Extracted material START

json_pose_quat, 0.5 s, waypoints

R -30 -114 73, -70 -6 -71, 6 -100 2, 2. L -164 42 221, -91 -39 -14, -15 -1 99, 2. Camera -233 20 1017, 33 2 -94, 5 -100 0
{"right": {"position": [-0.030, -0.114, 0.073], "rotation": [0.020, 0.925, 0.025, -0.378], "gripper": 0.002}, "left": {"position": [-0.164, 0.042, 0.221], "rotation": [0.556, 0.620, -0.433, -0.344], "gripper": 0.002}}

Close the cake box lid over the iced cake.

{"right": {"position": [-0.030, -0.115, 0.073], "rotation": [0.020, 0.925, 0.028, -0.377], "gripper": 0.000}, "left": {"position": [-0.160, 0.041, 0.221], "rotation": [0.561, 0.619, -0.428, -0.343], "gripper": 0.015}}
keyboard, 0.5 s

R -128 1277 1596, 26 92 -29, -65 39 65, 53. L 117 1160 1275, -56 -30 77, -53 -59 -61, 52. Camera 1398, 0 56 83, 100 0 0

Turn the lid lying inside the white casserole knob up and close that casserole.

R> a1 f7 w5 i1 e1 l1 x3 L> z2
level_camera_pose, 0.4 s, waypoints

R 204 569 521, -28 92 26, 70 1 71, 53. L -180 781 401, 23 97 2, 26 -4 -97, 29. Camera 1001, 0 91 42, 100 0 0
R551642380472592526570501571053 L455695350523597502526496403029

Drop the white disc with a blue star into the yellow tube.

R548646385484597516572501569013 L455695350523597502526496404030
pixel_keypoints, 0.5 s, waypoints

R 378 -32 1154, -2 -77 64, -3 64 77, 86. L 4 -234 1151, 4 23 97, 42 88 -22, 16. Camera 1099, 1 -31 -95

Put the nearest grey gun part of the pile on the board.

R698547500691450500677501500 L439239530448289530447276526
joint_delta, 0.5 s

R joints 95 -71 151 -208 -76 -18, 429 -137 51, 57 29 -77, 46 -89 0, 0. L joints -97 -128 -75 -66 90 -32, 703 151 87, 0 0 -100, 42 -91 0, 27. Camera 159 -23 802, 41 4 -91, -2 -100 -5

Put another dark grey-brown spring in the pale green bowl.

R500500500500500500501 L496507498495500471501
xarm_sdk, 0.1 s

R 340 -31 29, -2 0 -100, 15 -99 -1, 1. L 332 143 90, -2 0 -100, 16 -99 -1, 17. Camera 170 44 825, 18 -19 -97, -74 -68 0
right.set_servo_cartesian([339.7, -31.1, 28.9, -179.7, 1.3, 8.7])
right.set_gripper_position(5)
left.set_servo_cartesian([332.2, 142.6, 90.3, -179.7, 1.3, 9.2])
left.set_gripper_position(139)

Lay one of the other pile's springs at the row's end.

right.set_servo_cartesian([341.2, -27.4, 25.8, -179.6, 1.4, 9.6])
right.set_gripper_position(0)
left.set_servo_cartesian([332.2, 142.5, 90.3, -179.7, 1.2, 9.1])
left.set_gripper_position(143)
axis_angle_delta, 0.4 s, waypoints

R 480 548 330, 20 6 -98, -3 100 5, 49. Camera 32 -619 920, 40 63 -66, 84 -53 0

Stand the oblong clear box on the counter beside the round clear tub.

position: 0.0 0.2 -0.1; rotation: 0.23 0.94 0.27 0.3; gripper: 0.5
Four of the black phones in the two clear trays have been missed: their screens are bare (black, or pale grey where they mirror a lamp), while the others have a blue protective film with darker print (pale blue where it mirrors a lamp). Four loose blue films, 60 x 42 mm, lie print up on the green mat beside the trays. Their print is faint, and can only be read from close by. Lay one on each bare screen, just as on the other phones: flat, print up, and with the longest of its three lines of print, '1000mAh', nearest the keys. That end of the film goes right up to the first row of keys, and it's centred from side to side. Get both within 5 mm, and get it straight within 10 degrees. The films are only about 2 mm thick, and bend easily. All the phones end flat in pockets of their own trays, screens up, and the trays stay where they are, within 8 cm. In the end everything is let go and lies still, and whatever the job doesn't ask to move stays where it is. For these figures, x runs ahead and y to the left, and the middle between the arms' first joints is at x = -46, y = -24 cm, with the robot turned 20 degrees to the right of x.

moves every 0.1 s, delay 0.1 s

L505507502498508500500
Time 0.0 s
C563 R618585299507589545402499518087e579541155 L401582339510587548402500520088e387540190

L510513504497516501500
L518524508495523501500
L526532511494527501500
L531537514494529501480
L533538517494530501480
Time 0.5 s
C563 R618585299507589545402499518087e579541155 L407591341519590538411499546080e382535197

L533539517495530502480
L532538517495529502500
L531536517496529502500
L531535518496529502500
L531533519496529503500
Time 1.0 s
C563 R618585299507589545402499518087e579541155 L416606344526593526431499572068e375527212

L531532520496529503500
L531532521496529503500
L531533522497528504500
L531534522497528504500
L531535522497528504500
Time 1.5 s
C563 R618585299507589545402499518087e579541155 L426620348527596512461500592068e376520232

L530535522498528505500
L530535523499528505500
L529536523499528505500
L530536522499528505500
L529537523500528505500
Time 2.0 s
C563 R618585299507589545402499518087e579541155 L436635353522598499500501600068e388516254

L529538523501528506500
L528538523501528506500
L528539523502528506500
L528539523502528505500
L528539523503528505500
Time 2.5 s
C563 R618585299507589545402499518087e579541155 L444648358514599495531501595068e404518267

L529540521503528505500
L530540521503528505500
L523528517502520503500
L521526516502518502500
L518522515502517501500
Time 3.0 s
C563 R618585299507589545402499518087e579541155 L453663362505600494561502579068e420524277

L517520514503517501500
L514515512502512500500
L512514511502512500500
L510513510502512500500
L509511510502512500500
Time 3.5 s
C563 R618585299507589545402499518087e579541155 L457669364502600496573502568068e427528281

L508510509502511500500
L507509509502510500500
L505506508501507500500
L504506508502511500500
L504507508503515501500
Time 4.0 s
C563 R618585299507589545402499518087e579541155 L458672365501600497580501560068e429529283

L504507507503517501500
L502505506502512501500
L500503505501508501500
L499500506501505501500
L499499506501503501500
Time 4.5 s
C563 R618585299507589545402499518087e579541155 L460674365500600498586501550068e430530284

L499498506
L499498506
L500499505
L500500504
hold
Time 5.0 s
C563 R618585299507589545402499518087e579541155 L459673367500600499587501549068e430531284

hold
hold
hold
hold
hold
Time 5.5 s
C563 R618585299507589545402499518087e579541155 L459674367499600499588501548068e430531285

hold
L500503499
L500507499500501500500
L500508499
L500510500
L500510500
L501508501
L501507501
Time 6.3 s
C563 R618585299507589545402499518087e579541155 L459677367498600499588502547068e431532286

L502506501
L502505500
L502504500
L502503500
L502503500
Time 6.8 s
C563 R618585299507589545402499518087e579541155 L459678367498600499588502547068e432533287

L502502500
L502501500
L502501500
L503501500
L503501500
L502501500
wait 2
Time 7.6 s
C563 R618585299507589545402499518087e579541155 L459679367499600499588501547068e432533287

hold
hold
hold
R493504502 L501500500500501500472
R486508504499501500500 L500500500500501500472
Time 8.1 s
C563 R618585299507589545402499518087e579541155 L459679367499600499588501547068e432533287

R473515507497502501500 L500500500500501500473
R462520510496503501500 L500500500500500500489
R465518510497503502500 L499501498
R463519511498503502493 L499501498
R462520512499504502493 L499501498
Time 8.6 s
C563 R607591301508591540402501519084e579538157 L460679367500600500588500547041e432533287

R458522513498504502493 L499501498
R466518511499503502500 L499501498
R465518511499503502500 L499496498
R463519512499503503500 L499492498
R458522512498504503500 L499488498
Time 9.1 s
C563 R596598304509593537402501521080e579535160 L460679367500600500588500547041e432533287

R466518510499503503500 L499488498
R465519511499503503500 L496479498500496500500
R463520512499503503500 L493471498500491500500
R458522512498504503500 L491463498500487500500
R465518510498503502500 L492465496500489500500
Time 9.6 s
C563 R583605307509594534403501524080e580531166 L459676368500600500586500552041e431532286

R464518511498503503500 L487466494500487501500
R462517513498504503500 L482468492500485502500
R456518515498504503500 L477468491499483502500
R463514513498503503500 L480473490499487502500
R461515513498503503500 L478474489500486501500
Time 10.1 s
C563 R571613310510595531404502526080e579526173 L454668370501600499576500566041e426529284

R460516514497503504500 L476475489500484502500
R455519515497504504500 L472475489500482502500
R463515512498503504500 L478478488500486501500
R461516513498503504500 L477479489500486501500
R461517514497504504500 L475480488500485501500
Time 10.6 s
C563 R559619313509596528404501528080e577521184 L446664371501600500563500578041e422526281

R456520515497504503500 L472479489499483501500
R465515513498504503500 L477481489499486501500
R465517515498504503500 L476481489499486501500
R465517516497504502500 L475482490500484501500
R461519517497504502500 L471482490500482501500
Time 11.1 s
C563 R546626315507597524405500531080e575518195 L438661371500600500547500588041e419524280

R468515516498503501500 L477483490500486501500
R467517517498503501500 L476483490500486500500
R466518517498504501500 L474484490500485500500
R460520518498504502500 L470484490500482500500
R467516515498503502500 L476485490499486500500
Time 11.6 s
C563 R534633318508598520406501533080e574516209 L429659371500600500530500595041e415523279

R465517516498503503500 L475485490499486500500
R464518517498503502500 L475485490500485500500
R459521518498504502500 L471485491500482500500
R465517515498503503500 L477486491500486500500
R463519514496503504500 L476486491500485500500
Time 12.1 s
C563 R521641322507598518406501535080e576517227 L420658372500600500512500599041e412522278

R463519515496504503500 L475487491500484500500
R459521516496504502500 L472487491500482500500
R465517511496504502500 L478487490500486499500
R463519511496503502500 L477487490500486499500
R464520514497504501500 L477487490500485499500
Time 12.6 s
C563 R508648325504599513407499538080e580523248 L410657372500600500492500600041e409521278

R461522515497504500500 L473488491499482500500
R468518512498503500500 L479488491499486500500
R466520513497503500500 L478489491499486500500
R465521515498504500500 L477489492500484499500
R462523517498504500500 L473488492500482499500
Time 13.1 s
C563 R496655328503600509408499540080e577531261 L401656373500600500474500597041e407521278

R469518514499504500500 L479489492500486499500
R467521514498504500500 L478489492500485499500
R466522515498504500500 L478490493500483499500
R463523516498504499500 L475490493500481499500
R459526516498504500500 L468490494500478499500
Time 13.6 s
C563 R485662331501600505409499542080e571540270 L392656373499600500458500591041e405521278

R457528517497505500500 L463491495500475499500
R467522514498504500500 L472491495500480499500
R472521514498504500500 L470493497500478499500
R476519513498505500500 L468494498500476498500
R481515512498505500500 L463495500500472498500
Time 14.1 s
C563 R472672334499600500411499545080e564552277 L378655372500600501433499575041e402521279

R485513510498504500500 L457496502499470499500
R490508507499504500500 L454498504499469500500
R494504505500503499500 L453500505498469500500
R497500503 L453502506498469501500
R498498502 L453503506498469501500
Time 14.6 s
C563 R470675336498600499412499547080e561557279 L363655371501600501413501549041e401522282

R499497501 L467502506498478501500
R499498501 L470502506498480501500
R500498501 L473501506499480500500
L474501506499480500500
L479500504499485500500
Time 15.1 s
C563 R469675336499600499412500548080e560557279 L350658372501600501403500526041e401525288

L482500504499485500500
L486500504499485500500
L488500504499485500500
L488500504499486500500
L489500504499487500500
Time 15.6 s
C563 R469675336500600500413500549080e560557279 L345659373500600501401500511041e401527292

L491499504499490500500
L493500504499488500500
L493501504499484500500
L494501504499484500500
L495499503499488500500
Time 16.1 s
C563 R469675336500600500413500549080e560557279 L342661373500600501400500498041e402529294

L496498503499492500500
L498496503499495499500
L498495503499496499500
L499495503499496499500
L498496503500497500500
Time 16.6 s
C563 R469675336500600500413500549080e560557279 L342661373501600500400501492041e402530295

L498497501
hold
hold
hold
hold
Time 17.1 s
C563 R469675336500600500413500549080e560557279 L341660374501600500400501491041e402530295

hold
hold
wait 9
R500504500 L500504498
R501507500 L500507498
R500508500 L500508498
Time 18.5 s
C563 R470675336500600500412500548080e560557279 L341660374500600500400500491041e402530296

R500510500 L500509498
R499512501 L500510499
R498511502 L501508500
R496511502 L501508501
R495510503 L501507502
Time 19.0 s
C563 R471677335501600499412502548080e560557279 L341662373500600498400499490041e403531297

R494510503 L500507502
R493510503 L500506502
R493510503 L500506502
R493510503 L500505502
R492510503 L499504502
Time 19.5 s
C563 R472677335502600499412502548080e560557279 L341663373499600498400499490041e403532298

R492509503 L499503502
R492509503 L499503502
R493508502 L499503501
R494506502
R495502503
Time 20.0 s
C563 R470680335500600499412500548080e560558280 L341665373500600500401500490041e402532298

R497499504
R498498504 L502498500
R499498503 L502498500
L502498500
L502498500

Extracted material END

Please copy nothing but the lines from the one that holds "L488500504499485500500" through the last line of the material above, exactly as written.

L488500504499485500500
L488500504499486500500
L489500504499487500500
Time 15.6 s
C563 R469675336500600500413500549080e560557279 L345659373500600501401500511041e401527292

L491499504499490500500
L493500504499488500500
L493501504499484500500
L494501504499484500500
L495499503499488500500
Time 16.1 s
C563 R469675336500600500413500549080e560557279 L342661373500600501400500498041e402529294

L496498503499492500500
L498496503499495499500
L498495503499496499500
L499495503499496499500
L498496503500497500500
Time 16.6 s
C563 R469675336500600500413500549080e560557279 L342661373501600500400501492041e402530295

L498497501
hold
hold
hold
hold
Time 17.1 s
C563 R469675336500600500413500549080e560557279 L341660374501600500400501491041e402530295

hold
hold
wait 9
R500504500 L500504498
R501507500 L500507498
R500508500 L500508498
Time 18.5 s
C563 R470675336500600500412500548080e560557279 L341660374500600500400500491041e402530296

R500510500 L500509498
R499512501 L500510499
R498511502 L501508500
R496511502 L501508501
R495510503 L501507502
Time 19.0 s
C563 R471677335501600499412502548080e560557279 L341662373500600498400499490041e403531297

R494510503 L500507502
R493510503 L500506502
R493510503 L500506502
R493510503 L500505502
R492510503 L499504502
Time 19.5 s
C563 R472677335502600499412502548080e560557279 L341663373499600498400499490041e403532298

R492509503 L499503502
R492509503 L499503502
R493508502 L499503501
R494506502
R495502503
Time 20.0 s
C563 R470680335500600499412500548080e560558280 L341665373500600500401500490041e402532298

R497499504
R498498504 L502498500
R499498503 L502498500
L502498500
L502498500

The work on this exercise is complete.